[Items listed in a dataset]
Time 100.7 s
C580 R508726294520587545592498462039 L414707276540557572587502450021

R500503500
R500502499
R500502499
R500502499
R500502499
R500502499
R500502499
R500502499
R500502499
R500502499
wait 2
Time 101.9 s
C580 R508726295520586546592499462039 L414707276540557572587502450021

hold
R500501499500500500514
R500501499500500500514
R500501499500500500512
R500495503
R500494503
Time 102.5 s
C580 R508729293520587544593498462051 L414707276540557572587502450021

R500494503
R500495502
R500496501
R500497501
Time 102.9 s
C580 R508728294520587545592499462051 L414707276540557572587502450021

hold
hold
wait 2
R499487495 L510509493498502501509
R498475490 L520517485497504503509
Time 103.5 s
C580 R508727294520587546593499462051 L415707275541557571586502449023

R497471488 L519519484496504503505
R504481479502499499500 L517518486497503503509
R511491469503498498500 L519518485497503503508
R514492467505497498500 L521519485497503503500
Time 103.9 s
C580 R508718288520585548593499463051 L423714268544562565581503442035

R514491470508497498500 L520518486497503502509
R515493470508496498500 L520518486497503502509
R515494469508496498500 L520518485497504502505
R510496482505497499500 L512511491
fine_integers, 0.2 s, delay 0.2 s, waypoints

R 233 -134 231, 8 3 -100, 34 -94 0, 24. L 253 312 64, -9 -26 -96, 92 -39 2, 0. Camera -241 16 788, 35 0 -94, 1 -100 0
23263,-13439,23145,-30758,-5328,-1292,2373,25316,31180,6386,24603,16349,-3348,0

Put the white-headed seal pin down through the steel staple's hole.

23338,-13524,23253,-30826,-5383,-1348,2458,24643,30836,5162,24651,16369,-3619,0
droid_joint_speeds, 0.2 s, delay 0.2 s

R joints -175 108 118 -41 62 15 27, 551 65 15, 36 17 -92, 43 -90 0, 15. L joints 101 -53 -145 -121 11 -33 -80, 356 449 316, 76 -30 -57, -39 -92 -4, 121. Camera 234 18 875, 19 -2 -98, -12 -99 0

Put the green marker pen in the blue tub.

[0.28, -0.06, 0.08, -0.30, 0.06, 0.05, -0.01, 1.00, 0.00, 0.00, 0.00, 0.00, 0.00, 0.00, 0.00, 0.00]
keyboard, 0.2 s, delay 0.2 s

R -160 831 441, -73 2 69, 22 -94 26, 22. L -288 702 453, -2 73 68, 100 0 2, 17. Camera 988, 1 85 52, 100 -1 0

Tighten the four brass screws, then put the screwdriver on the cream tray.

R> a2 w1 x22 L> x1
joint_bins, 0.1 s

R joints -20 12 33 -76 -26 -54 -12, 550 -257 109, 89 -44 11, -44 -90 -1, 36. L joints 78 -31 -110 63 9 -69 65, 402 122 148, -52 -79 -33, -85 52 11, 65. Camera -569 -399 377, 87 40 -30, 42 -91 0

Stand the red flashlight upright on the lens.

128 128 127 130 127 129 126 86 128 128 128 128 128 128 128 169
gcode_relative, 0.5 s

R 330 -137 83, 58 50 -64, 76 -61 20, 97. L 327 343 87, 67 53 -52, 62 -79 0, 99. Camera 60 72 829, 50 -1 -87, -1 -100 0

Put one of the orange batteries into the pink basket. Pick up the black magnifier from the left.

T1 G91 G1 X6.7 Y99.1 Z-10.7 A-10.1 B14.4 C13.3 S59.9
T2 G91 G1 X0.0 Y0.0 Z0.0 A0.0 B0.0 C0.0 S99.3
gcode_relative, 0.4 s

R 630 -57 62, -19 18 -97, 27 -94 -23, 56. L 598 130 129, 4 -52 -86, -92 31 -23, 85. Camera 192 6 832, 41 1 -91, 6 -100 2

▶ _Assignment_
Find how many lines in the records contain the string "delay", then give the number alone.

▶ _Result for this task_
3